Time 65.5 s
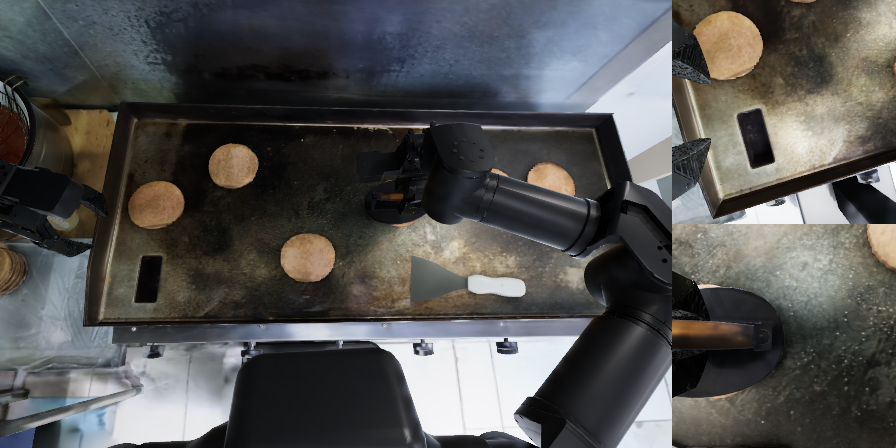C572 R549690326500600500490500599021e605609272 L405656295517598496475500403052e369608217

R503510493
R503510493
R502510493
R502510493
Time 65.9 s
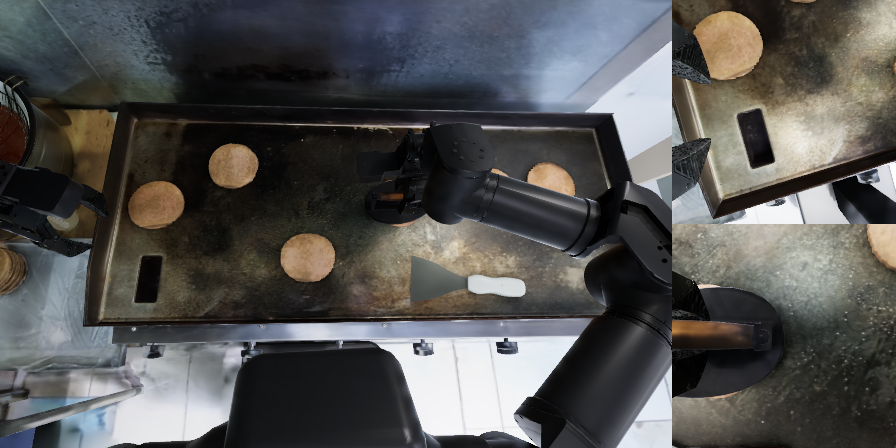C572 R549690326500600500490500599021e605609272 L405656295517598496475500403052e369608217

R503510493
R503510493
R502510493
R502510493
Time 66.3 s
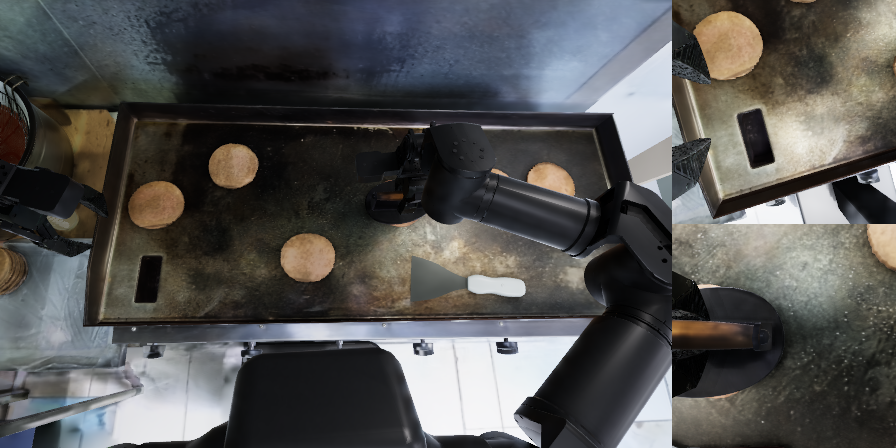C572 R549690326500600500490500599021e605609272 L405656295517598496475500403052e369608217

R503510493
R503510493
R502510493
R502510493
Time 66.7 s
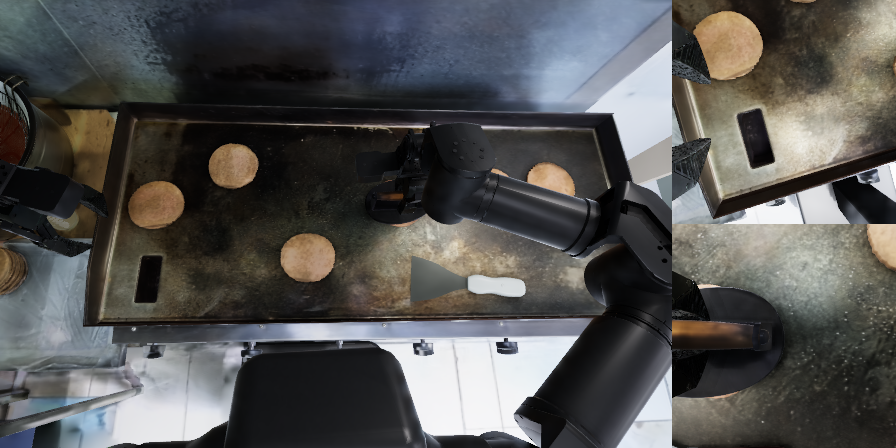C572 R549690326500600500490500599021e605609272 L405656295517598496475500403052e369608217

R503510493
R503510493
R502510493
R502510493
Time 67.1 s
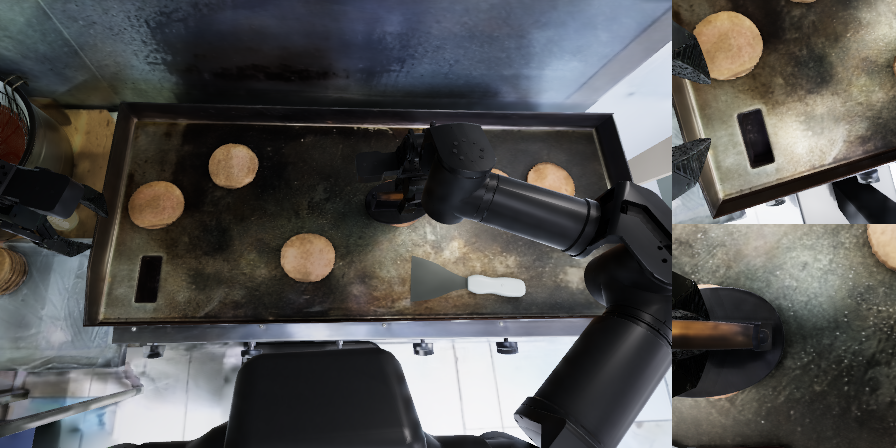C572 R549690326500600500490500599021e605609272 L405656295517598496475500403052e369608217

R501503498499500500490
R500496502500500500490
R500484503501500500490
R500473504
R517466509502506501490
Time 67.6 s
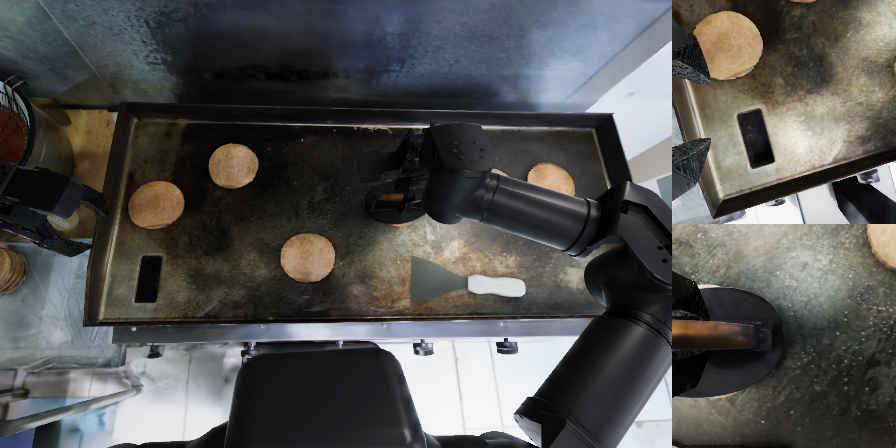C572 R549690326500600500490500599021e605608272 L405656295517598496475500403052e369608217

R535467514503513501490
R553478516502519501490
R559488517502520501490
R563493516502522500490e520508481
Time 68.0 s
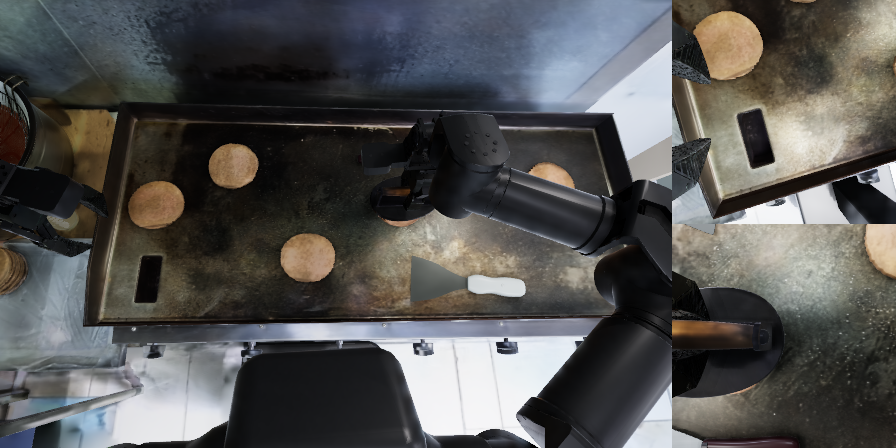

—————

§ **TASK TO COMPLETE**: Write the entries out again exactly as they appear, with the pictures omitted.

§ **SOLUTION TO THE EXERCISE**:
Time 65.5 s
C572 R549690326500600500490500599021e605609272 L405656295517598496475500403052e369608217

R503510493
R503510493
R502510493
R502510493
Time 65.9 s
C572 R549690326500600500490500599021e605609272 L405656295517598496475500403052e369608217

R503510493
R503510493
R502510493
R502510493
Time 66.3 s
C572 R549690326500600500490500599021e605609272 L405656295517598496475500403052e369608217

R503510493
R503510493
R502510493
R502510493
Time 66.7 s
C572 R549690326500600500490500599021e605609272 L405656295517598496475500403052e369608217

R503510493
R503510493
R502510493
R502510493
Time 67.1 s
C572 R549690326500600500490500599021e605609272 L405656295517598496475500403052e369608217

R501503498499500500490
R500496502500500500490
R500484503501500500490
R500473504
R517466509502506501490
Time 67.6 s
C572 R549690326500600500490500599021e605608272 L405656295517598496475500403052e369608217

R535467514503513501490
R553478516502519501490
R559488517502520501490
R563493516502522500490e520508481
Time 68.0 s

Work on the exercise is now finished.